Spotted Wing Drosophila (SWD) can pose a serious threat to grape quality in the run up to harvest so growers must manage the risks now and throughout the year, as Hutchinsons agronomists Rob Saunders and Chris Cooper explain.
SWD may not currently be a widespread problem in every vineyard every season, but as the UK’s climate gradually gets warmer this invasive pest could well become a more established threat across a wide geographic area.
Chemical options remain extremely limited, and although CRD has once again granted a 120-day Emergency Authorisation for the cyantraniliprole-based insecticide Exirel 10SE on wine grapes this season, growers must look to integrated controls based around precision monitoring to effectively manage risks longer-term.
Adult flies are attracted to both ripe and under-ripe fruit to lay their eggs, with red grapes generally being most attractive, although white grapes can also be at risk for a relatively short period towards the end of the season when Brix levels reach 15 or above.
Ripening bunches damaged by SWD are more likely to develop botrytis and sour rot, plus the Acetobacter bacterium that causes fruit to rot can create further problems in the early stages of wine production.
At this time of year, good crop hygiene is therefore one of the most important ways of discouraging adult SWD from coming into the crop area, so all ripe, overripe, damaged and diseased grapes should be removed as quickly as possible.
Temperature is critical to the development and mortality of SWD, as females are active from around 10°C, with development and activity peaking at 27°C. Small populations can multiply very quickly given the pest’s capacity to complete its life cycle in just 7-14 days, resulting in up to 13 generations per year.
Numbers generally peak in autumn and early winter due to an abundance of food sources, but as this availability declines, adults disperse into hedgerows and woodland for food and protection over winter. SWD are weak flyers, so generally move on the wind.

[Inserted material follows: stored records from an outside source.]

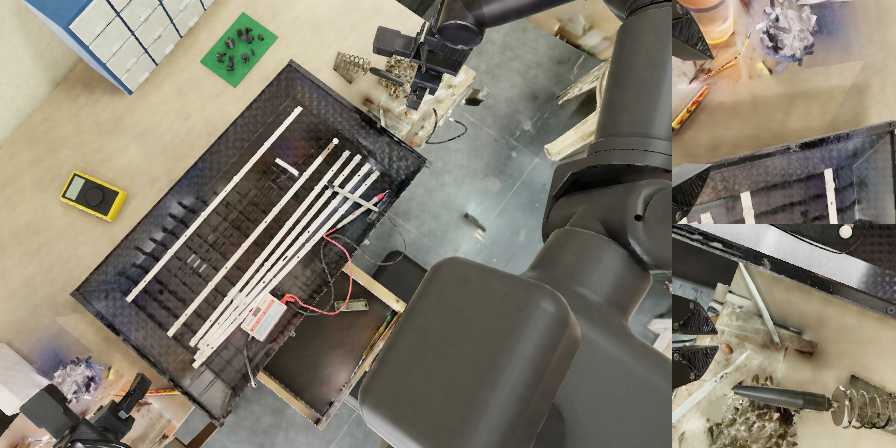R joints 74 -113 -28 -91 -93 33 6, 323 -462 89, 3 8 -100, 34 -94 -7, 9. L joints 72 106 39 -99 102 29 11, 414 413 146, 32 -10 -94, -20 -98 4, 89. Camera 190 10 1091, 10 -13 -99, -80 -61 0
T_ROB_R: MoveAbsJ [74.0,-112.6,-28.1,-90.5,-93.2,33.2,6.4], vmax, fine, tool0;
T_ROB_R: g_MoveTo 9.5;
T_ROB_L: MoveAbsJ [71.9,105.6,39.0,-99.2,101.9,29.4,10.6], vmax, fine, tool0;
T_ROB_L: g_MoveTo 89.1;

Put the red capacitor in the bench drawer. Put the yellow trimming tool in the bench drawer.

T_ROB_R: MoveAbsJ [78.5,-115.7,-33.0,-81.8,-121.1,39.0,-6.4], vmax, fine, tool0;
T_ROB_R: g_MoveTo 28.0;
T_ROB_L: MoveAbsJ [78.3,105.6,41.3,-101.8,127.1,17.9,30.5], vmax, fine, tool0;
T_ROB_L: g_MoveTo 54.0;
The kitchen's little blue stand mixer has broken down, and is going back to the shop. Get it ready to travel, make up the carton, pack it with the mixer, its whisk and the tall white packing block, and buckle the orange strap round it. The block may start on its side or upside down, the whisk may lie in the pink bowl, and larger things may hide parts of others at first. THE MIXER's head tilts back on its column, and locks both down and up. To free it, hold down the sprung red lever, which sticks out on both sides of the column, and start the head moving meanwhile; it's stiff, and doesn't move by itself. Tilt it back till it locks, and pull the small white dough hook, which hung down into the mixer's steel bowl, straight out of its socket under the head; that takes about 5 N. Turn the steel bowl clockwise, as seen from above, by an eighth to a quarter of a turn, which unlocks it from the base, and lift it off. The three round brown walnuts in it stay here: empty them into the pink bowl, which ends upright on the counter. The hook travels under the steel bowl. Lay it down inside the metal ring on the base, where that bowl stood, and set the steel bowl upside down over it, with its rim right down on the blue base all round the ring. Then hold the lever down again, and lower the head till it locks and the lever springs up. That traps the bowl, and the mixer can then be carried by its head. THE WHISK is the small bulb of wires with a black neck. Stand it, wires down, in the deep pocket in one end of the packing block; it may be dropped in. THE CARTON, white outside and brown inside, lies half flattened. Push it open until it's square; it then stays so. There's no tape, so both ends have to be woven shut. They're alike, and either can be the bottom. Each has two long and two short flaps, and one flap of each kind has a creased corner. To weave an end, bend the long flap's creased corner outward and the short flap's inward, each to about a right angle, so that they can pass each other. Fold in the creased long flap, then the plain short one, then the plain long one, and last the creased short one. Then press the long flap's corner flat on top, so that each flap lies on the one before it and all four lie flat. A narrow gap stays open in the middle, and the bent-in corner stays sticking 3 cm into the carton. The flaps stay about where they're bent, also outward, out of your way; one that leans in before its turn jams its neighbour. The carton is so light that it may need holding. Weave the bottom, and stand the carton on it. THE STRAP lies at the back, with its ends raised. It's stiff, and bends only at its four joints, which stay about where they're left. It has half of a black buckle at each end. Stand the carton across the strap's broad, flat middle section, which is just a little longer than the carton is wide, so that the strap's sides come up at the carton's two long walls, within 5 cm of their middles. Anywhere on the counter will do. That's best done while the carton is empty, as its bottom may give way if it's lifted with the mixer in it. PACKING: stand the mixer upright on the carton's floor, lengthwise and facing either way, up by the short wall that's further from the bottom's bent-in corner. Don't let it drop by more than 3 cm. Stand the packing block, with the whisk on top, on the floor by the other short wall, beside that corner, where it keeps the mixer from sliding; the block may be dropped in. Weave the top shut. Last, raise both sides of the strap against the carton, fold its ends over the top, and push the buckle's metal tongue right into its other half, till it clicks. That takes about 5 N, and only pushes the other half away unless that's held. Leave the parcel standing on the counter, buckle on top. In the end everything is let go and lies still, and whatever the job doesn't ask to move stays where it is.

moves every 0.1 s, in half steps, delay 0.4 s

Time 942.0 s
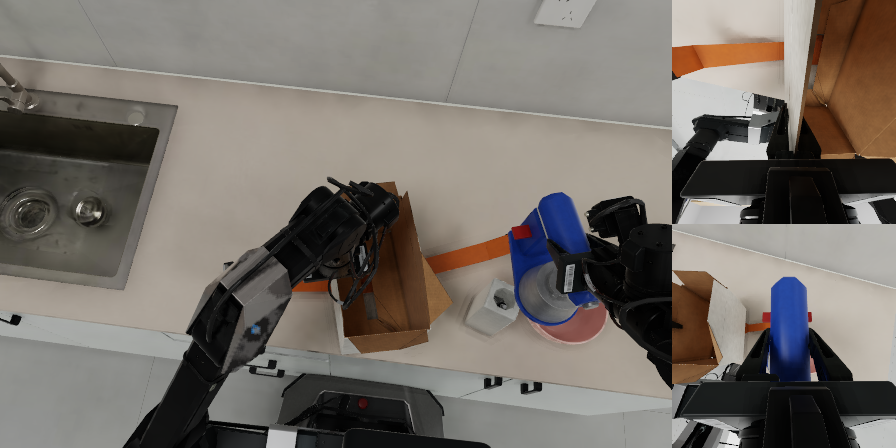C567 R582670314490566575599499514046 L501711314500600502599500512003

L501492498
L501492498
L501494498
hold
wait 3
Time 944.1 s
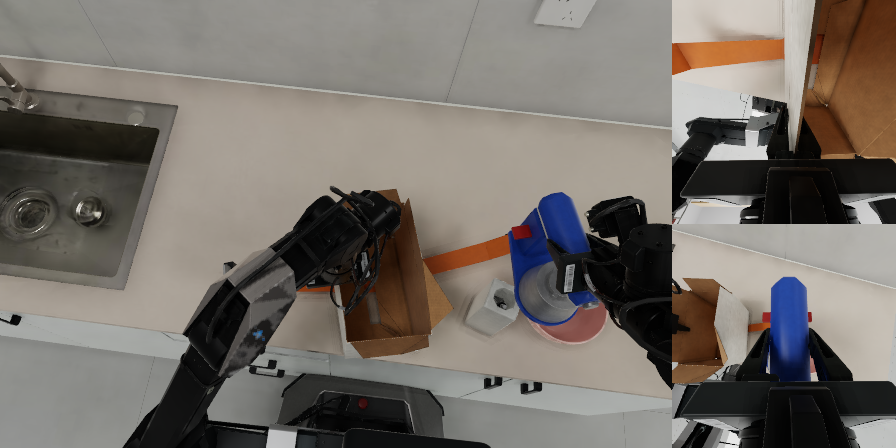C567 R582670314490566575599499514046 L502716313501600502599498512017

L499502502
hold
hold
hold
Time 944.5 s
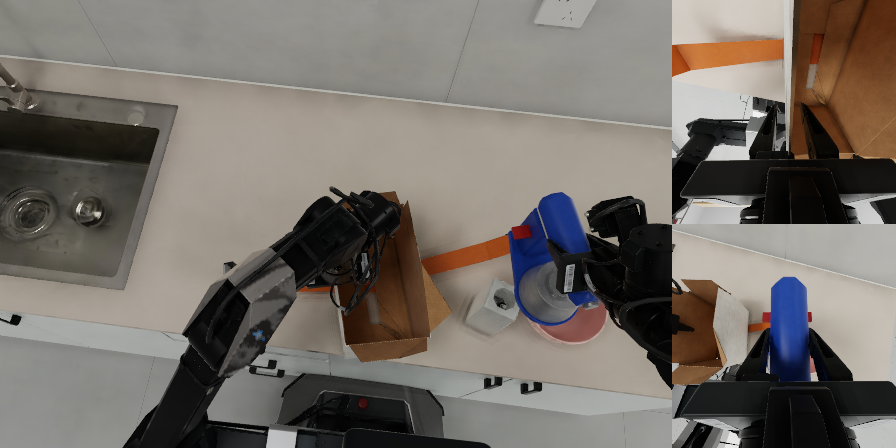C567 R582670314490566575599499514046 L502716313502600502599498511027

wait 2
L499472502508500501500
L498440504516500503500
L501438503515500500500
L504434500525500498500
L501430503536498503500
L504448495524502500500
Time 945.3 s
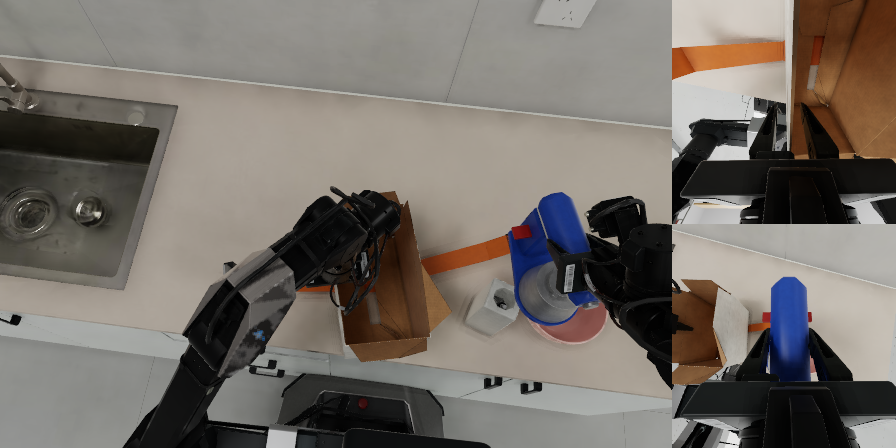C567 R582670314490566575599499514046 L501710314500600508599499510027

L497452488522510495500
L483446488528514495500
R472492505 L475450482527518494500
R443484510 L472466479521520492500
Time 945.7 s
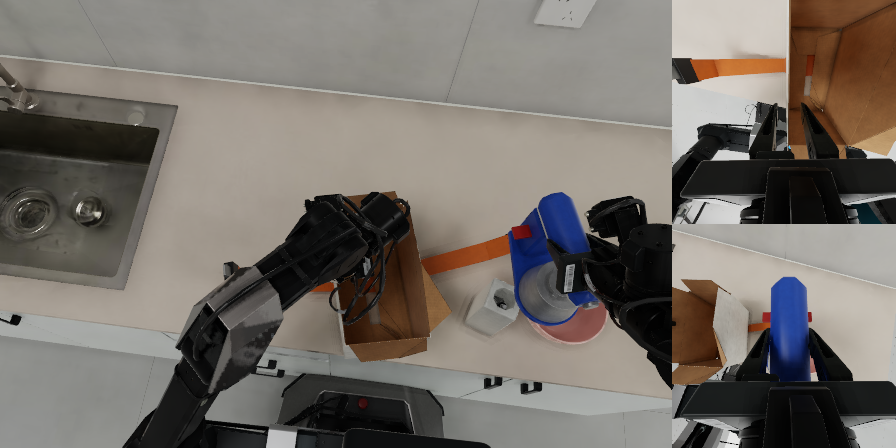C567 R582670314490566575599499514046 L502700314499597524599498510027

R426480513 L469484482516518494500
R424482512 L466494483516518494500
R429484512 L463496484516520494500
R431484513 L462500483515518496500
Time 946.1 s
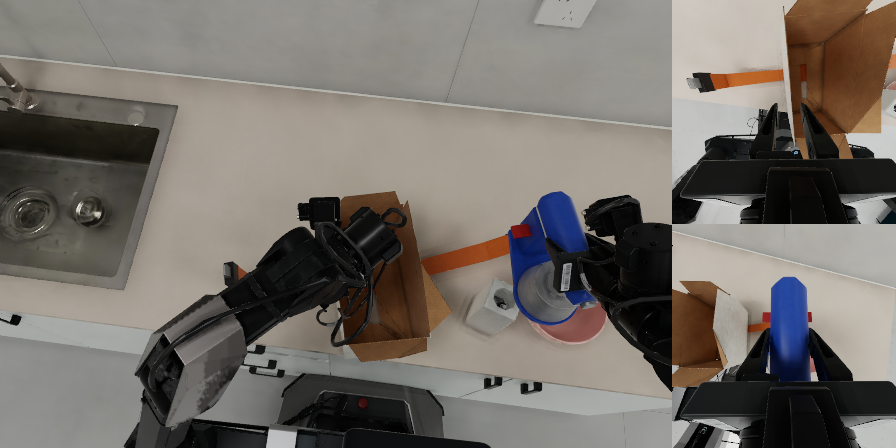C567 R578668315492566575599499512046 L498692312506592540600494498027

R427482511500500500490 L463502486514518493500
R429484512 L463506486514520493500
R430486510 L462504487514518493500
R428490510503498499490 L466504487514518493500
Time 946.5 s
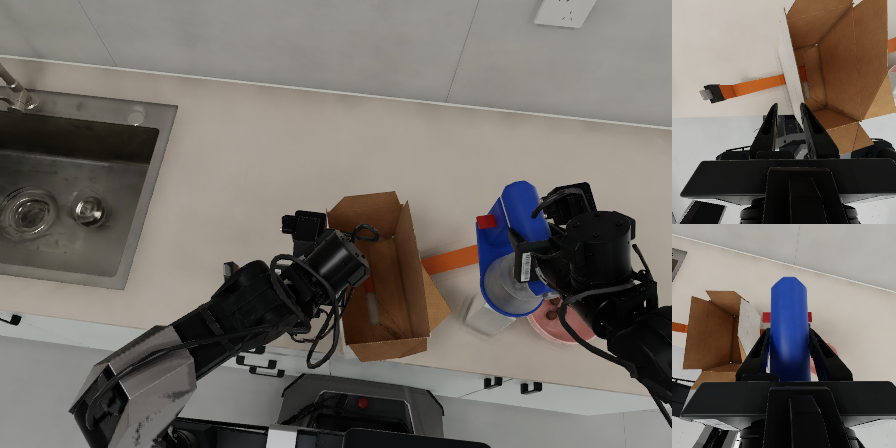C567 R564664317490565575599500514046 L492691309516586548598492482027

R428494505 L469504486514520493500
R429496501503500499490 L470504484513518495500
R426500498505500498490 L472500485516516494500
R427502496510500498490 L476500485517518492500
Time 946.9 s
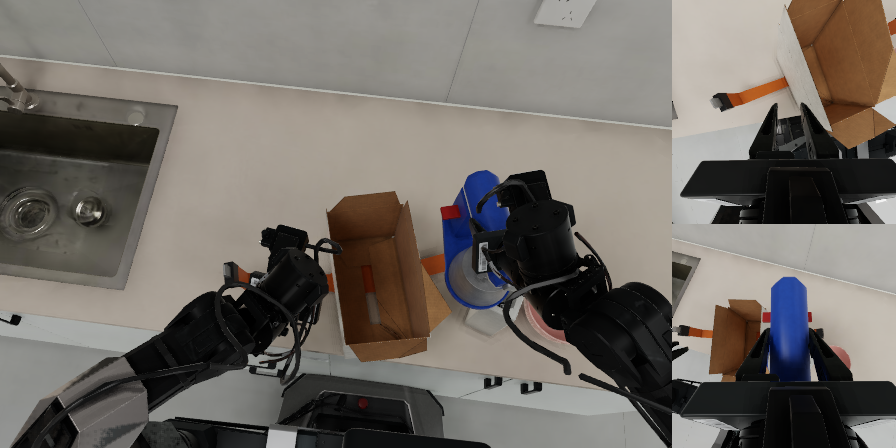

Precise monitoring of vines throughout the season, and of background populations at other times of the year, is therefore key to managing the risks, especially as chemical approvals become more problematic. All growers should take responsibility for monitoring and managing their own local population.
The general recommendation is for DrosoTrap and Drosal® Pro monitoring to start in March and continue through to November, however there is a strong case for year-round monitoring, especially as attractants are likely to be more appealing when other food sources are less abundant.
Homemade attractants based on cider vinegar or home-brews of yeast, sugar and jam, for example, can be cheap options, but they are unlikely to offer the same selectivity as materials formulated specifically for attracting SWD. When presented with a trap containing many different species, it can be difficult and time-consuming to identify which are SWD, so any cost savings may be short-lived.
There are many products on the market, but leading supplier, Andermatt, has recently launched a new formulation of its DrosaLure® attractant – ‘DrosaLure® 2.0’, which they have shown has consistently caught more SWD than the old formulation in soft fruit trials, and will be more effective than homemade materials. It also says the new formulation offers better product stability which means it remains attractive to SWD for longer, requiring less frequent replacement.
The firm also offers another product (Combi-protec®) that it says increases adult SWD feeding, which, when sprayed immediately before an insecticide for SWD control, increases insecticide uptake. This achieves faster mortality over a straight insecticide treatment and without the reduction in dose level required by the adjuvant regulations. Trials have shown Combi-protec® can be used to allow repeat low-dose spinosad applications for SWD control, potentially using less spinosad over the season. Discussions are ongoing with CRD to legalise this position.
Exploring novel solutions
With limited chemical controls for SWD, new integrated pest management options are continuously being sought. NIAB EMR for example, is leading a three-year (2019-2022) collaborative project looking at developing a natural deterrent.
It builds on previous research which found that SWD avoided laying eggs in or around fruit previously exposed to another fly species, Drosophila melanogaster. The aim is to identify the chemicals responsible for this avoidance behaviour and use them to produce a naturally-derived product to protect crops.